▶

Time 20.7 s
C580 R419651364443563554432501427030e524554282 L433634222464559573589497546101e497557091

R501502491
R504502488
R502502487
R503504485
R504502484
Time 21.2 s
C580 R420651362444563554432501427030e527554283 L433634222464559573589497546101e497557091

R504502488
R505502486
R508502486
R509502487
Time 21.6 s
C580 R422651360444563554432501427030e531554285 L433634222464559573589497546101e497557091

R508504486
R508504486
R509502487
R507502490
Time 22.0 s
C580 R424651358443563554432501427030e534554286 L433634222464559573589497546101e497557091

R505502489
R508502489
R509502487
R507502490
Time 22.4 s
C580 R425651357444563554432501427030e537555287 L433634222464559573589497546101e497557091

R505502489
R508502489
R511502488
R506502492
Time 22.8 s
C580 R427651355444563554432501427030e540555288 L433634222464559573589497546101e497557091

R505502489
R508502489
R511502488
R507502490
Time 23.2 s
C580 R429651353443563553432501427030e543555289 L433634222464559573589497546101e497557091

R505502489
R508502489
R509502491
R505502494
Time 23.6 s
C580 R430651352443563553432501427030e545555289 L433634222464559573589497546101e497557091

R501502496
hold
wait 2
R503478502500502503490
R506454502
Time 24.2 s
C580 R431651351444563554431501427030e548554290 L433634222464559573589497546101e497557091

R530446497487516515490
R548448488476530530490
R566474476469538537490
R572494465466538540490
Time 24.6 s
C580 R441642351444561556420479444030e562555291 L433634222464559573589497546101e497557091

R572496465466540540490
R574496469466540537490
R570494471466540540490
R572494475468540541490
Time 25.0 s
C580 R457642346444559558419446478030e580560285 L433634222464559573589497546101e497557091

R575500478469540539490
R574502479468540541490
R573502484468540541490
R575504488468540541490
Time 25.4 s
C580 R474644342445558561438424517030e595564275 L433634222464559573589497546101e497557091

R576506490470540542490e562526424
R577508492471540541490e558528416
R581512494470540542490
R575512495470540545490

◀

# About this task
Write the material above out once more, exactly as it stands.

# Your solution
Time 20.7 s
C580 R419651364443563554432501427030e524554282 L433634222464559573589497546101e497557091

R501502491
R504502488
R502502487
R503504485
R504502484
Time 21.2 s
C580 R420651362444563554432501427030e527554283 L433634222464559573589497546101e497557091

R504502488
R505502486
R508502486
R509502487
Time 21.6 s
C580 R422651360444563554432501427030e531554285 L433634222464559573589497546101e497557091

R508504486
R508504486
R509502487
R507502490
Time 22.0 s
C580 R424651358443563554432501427030e534554286 L433634222464559573589497546101e497557091

R505502489
R508502489
R509502487
R507502490
Time 22.4 s
C580 R425651357444563554432501427030e537555287 L433634222464559573589497546101e497557091

R505502489
R508502489
R511502488
R506502492
Time 22.8 s
C580 R427651355444563554432501427030e540555288 L433634222464559573589497546101e497557091

R505502489
R508502489
R511502488
R507502490
Time 23.2 s
C580 R429651353443563553432501427030e543555289 L433634222464559573589497546101e497557091

R505502489
R508502489
R509502491
R505502494
Time 23.6 s
C580 R430651352443563553432501427030e545555289 L433634222464559573589497546101e497557091

R501502496
hold
wait 2
R503478502500502503490
R506454502
Time 24.2 s
C580 R431651351444563554431501427030e548554290 L433634222464559573589497546101e497557091

R530446497487516515490
R548448488476530530490
R566474476469538537490
R572494465466538540490
Time 24.6 s
C580 R441642351444561556420479444030e562555291 L433634222464559573589497546101e497557091

R572496465466540540490
R574496469466540537490
R570494471466540540490
R572494475468540541490
Time 25.0 s
C580 R457642346444559558419446478030e580560285 L433634222464559573589497546101e497557091

R575500478469540539490
R574502479468540541490
R573502484468540541490
R575504488468540541490
Time 25.4 s
C580 R474644342445558561438424517030e595564275 L433634222464559573589497546101e497557091

R576506490470540542490e562526424
R577508492471540541490e558528416
R581512494470540542490
R575512495470540545490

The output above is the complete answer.